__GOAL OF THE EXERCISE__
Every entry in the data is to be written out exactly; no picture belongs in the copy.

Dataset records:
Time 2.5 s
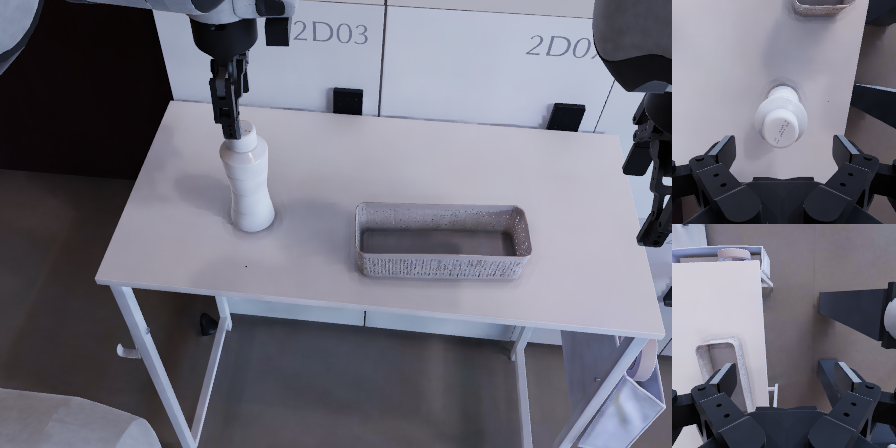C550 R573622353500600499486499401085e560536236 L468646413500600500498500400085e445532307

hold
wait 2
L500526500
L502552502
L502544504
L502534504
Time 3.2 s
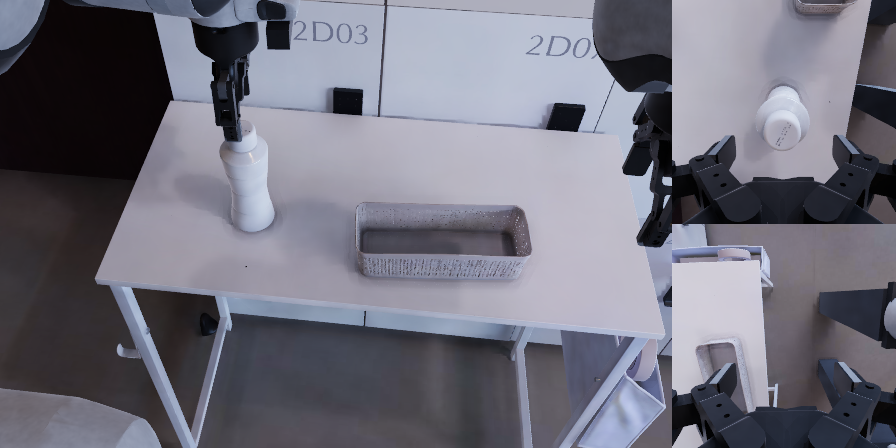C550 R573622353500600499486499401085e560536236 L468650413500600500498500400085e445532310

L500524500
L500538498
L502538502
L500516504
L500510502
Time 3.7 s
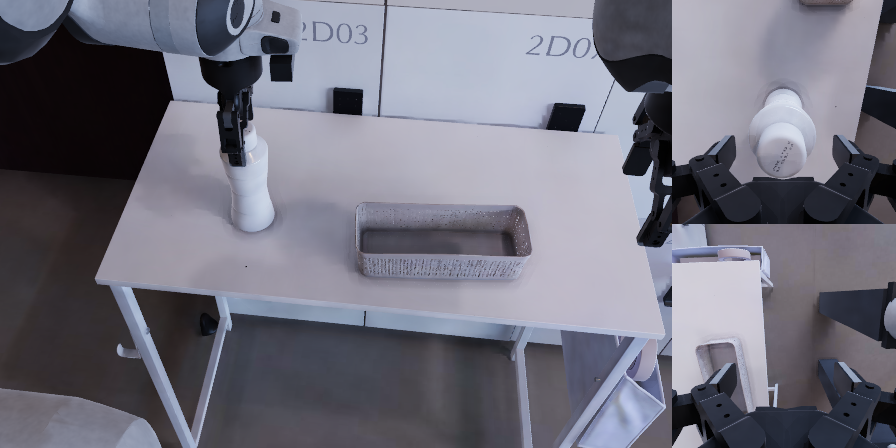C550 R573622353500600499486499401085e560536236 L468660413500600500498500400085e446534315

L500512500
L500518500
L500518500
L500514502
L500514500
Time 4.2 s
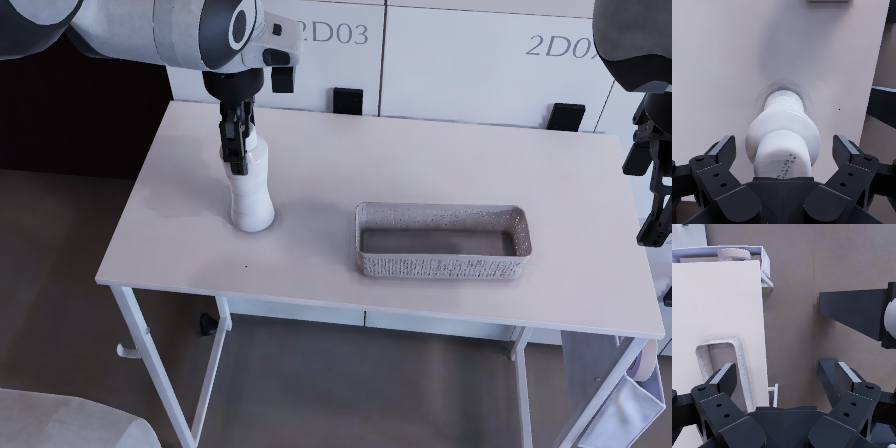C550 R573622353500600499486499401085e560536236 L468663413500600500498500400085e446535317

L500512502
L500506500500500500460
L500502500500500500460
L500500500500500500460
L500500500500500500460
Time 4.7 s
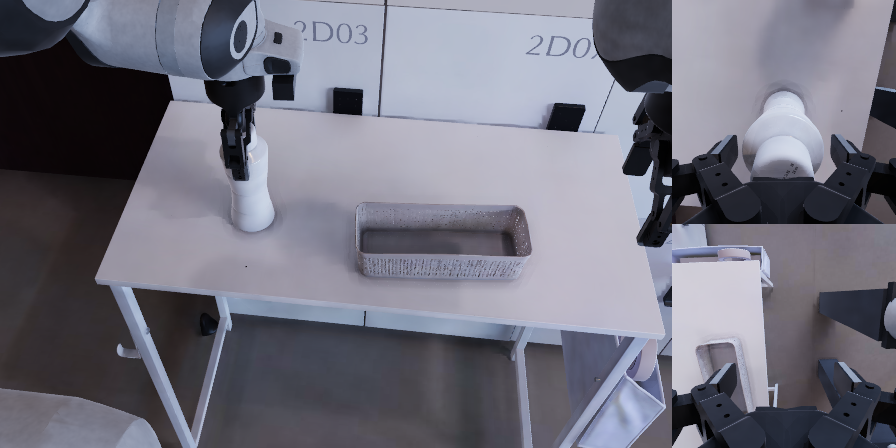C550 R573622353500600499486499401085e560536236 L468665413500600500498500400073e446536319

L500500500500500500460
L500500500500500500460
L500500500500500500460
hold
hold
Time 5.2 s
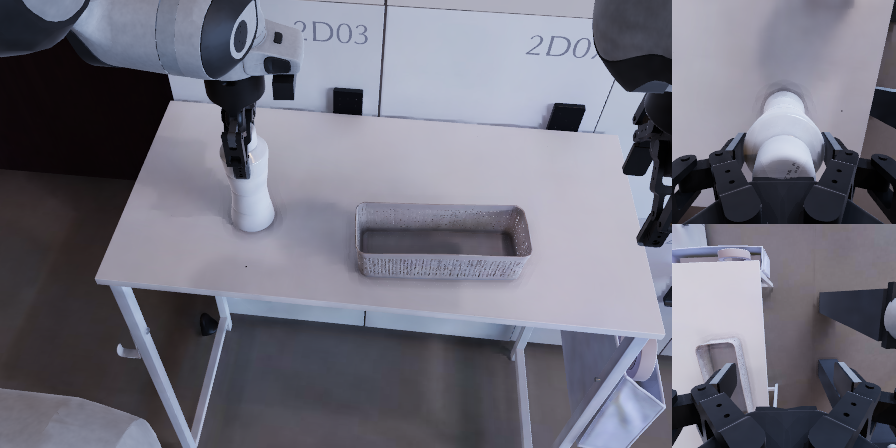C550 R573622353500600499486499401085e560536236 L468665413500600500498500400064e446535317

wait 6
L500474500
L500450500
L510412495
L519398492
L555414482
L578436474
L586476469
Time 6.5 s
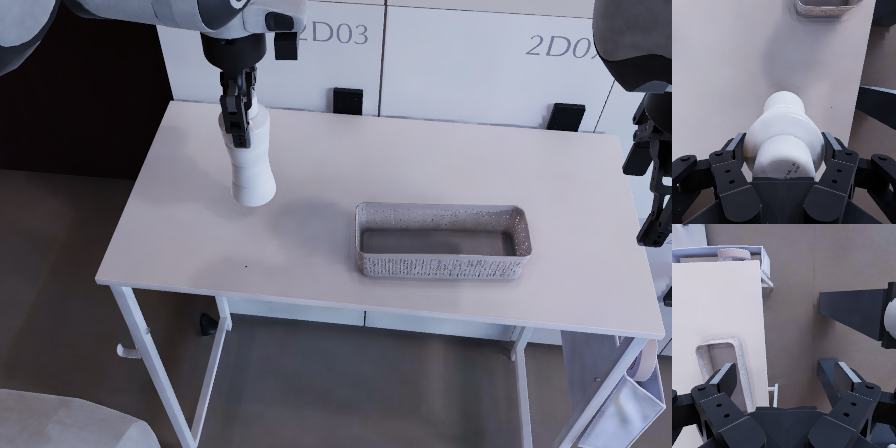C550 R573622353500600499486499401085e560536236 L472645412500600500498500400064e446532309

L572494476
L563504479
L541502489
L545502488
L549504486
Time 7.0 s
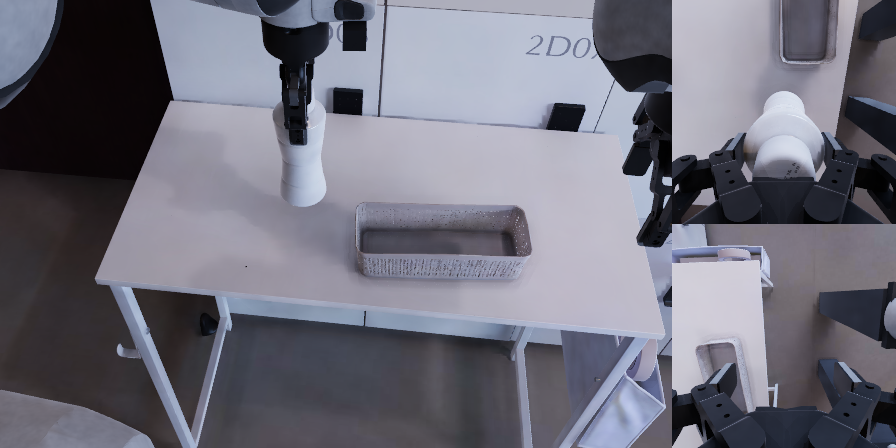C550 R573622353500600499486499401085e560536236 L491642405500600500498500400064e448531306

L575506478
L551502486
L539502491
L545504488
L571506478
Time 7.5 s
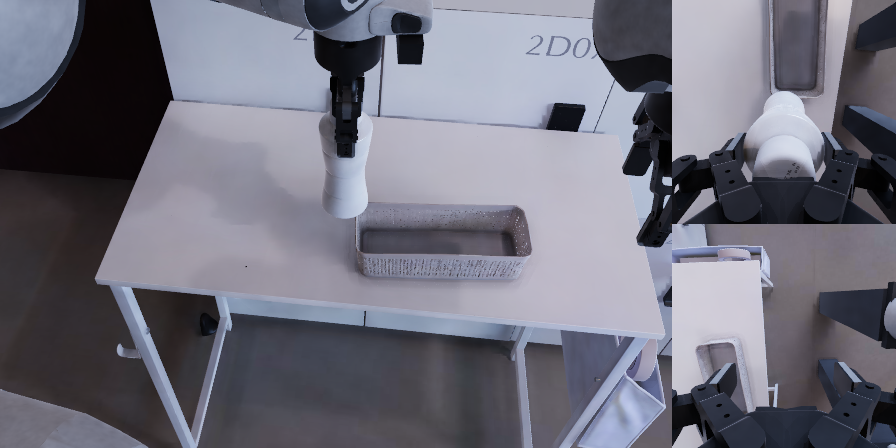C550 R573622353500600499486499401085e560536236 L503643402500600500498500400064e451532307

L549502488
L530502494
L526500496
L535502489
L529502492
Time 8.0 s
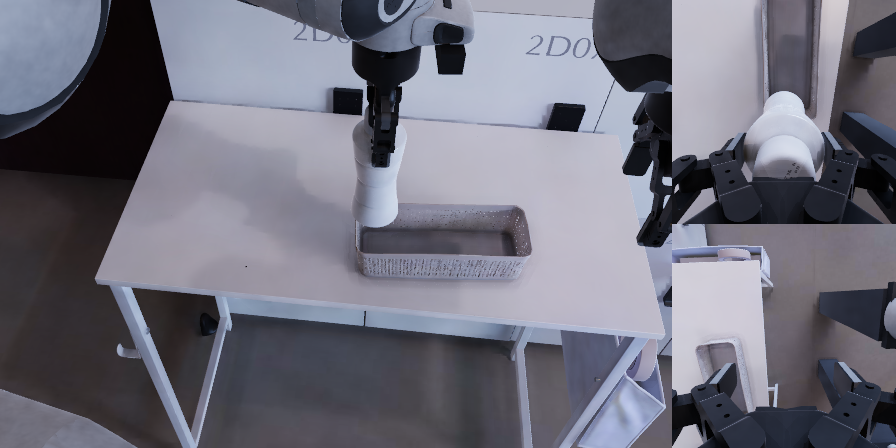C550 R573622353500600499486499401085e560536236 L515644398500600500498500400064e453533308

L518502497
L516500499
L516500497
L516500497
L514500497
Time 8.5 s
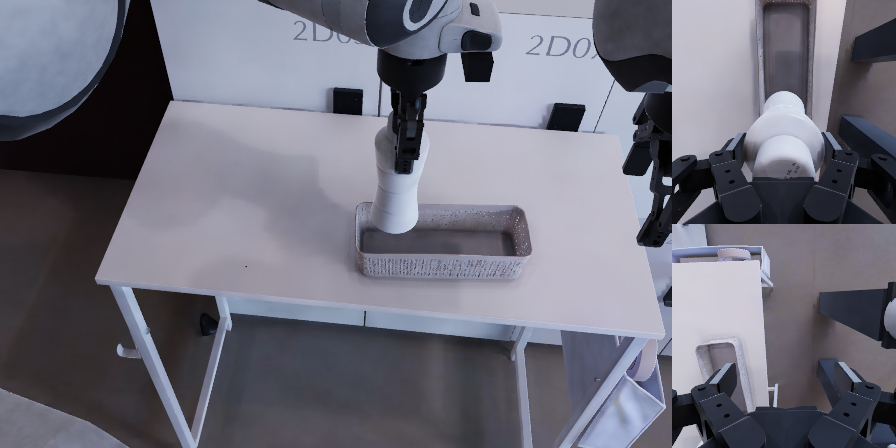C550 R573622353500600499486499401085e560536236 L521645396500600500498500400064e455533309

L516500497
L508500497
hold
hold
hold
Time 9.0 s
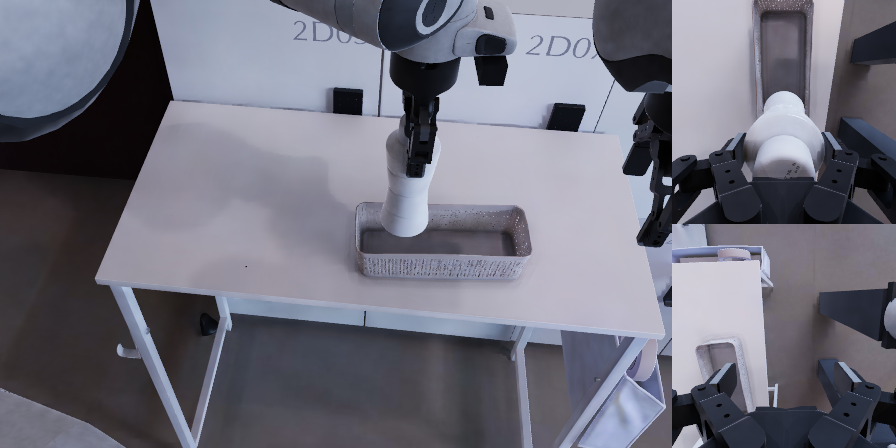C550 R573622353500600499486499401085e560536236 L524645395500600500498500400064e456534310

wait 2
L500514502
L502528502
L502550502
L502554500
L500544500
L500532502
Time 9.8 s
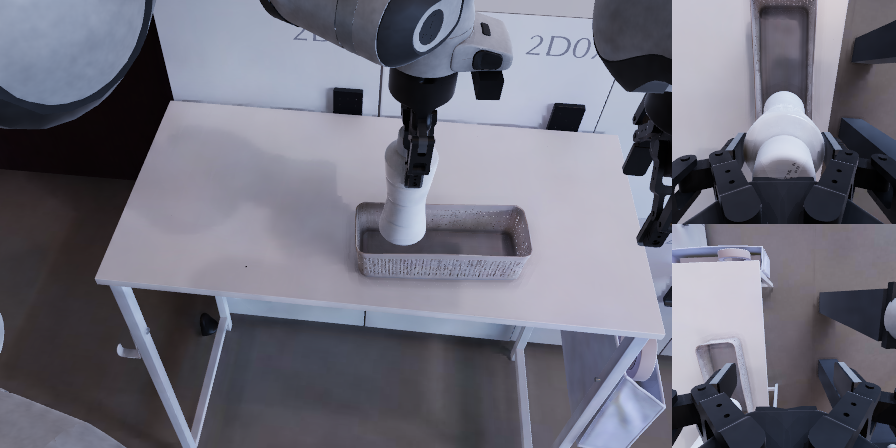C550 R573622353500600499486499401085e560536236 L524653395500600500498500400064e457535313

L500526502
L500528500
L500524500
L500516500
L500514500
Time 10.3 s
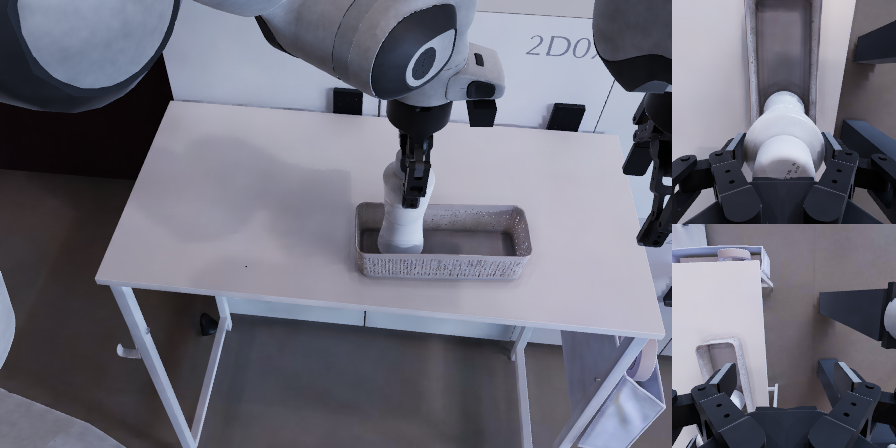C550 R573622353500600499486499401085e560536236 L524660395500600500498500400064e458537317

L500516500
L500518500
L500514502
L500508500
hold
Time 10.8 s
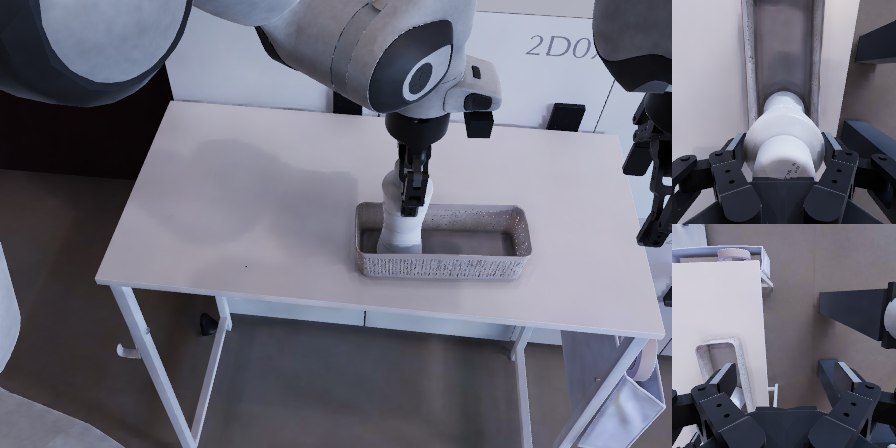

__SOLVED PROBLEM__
Time 2.5 s
C550 R573622353500600499486499401085e560536236 L468646413500600500498500400085e445532307

hold
wait 2
L500526500
L502552502
L502544504
L502534504
Time 3.2 s
C550 R573622353500600499486499401085e560536236 L468650413500600500498500400085e445532310

L500524500
L500538498
L502538502
L500516504
L500510502
Time 3.7 s
C550 R573622353500600499486499401085e560536236 L468660413500600500498500400085e446534315

L500512500
L500518500
L500518500
L500514502
L500514500
Time 4.2 s
C550 R573622353500600499486499401085e560536236 L468663413500600500498500400085e446535317

L500512502
L500506500500500500460
L500502500500500500460
L500500500500500500460
L500500500500500500460
Time 4.7 s
C550 R573622353500600499486499401085e560536236 L468665413500600500498500400073e446536319

L500500500500500500460
L500500500500500500460
L500500500500500500460
hold
hold
Time 5.2 s
C550 R573622353500600499486499401085e560536236 L468665413500600500498500400064e446535317

wait 6
L500474500
L500450500
L510412495
L519398492
L555414482
L578436474
L586476469
Time 6.5 s
C550 R573622353500600499486499401085e560536236 L472645412500600500498500400064e446532309

L572494476
L563504479
L541502489
L545502488
L549504486
Time 7.0 s
C550 R573622353500600499486499401085e560536236 L491642405500600500498500400064e448531306

L575506478
L551502486
L539502491
L545504488
L571506478
Time 7.5 s
C550 R573622353500600499486499401085e560536236 L503643402500600500498500400064e451532307

L549502488
L530502494
L526500496
L535502489
L529502492
Time 8.0 s
C550 R573622353500600499486499401085e560536236 L515644398500600500498500400064e453533308

L518502497
L516500499
L516500497
L516500497
L514500497
Time 8.5 s
C550 R573622353500600499486499401085e560536236 L521645396500600500498500400064e455533309

L516500497
L508500497
hold
hold
hold
Time 9.0 s
C550 R573622353500600499486499401085e560536236 L524645395500600500498500400064e456534310

wait 2
L500514502
L502528502
L502550502
L502554500
L500544500
L500532502
Time 9.8 s
C550 R573622353500600499486499401085e560536236 L524653395500600500498500400064e457535313

L500526502
L500528500
L500524500
L500516500
L500514500
Time 10.3 s
C550 R573622353500600499486499401085e560536236 L524660395500600500498500400064e458537317

L500516500
L500518500
L500514502
L500508500
hold
Time 10.8 s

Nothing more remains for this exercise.